Presiden Direktur MDKA, Albert Saputro mengungkapkan bahwa peningkatan pendapatan perseroan di antaranya berasal dari kontribusi salah satu anak perusahaan MDKA yang baru melaksanakan penawaran umum saham perdana yaitu, PT Merdeka Battery Materials Tbk (MBMA), dan melalui penjualan Nickel Pig Iron (NPI).
Kontribusi MBMA dari penjualan NPI di periode kuartal I 2023 tercatat sebesar USD143 juta, diimbangi dengan penjualan PT Bumi Suksesindo (BSI) dan Wetar yang lebih rendah yakni sebesar 49% dan 31%.
“Rekam jejak yang solid dan fundamental bisnis yang ditopang kinerja positif dari anak usaha, telah menjadikan MDKA sebagai perusahaan pertambangan dengan valuasi yang terus tumbuh positif,” kata Albert dalam paparan publik secara daring, Selasa (13/6/2023).

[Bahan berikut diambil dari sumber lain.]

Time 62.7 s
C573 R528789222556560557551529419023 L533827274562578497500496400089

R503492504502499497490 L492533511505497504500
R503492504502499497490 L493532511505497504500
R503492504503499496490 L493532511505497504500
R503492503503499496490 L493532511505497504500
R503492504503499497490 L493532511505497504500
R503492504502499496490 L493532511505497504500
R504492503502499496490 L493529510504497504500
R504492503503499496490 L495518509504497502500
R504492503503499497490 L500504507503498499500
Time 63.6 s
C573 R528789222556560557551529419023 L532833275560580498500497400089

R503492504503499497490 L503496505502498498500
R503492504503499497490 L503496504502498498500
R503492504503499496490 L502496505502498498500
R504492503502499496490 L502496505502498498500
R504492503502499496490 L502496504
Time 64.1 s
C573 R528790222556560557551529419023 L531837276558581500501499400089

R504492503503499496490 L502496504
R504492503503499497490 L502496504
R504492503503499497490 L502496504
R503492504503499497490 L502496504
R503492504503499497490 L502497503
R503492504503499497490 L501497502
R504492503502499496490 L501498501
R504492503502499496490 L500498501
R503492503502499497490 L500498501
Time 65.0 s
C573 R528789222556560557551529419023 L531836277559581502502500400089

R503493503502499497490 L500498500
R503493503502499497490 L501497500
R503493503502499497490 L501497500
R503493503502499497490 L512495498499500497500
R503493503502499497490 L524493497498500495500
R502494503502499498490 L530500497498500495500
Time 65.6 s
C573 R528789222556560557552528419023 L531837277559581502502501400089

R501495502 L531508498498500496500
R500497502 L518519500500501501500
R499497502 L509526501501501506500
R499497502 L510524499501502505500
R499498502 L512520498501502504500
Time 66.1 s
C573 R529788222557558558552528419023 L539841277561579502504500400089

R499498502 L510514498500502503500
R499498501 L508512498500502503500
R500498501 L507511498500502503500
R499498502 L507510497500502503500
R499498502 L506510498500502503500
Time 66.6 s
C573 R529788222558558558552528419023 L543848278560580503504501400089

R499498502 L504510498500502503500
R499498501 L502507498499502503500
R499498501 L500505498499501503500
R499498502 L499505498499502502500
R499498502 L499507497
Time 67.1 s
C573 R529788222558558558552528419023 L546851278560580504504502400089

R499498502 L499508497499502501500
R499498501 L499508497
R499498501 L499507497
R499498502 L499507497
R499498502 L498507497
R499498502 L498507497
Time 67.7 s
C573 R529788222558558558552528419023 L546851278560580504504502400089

Sementara itu, MDKA mencatatkan EBITDA sebesar USD44 juta, lebih rendah dari tahun sebelumnya terutama disebabkan oleh klaim asuransi sebesar USD42 juta pada periode kuartal I 2022, penjualan BSI dan Wetar yang lebih rendah, serta kenaikan beban pokok pendapatan sebagai dampak dari biaya produksi NPI akibat harga bijih nikel, biaya peleburan dan biaya penggunaan daya yang lebih tinggi.